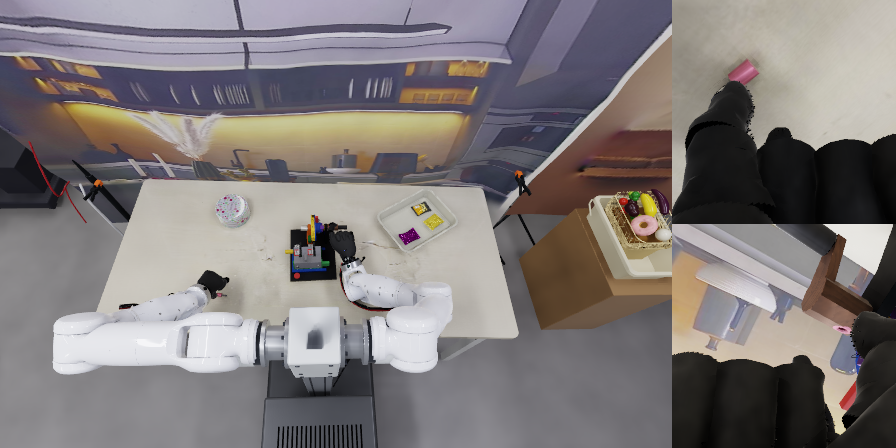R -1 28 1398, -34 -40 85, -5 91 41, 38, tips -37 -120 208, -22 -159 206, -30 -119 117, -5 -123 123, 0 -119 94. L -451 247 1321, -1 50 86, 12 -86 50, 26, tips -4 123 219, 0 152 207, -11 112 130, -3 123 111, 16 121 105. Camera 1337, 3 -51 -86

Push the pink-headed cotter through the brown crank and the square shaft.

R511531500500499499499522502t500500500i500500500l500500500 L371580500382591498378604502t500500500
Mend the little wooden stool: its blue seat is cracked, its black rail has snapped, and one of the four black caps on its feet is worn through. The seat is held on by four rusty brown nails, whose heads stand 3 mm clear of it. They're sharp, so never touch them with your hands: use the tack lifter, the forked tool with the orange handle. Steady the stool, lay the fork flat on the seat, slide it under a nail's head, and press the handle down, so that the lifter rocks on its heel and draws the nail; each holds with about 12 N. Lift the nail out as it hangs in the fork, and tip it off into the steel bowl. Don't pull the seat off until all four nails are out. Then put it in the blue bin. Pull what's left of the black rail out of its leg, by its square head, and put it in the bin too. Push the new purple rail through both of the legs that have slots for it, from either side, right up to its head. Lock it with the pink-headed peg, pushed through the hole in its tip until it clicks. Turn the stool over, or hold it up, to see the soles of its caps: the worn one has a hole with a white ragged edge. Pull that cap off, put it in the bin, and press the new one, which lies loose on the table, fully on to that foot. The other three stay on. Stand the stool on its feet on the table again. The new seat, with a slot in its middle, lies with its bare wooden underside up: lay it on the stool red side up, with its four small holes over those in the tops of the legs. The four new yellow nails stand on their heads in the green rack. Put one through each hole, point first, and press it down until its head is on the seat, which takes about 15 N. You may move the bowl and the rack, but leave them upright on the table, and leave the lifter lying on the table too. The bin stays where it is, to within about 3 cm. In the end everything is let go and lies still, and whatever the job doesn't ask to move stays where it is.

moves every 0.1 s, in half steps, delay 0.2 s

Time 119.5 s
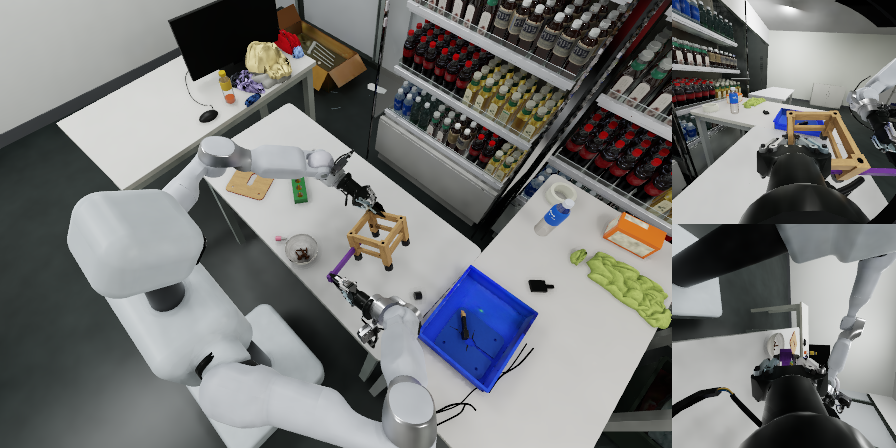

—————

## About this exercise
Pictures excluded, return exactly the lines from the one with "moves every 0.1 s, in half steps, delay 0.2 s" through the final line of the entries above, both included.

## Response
moves every 0.1 s, in half steps, delay 0.2 s

Time 119.5 s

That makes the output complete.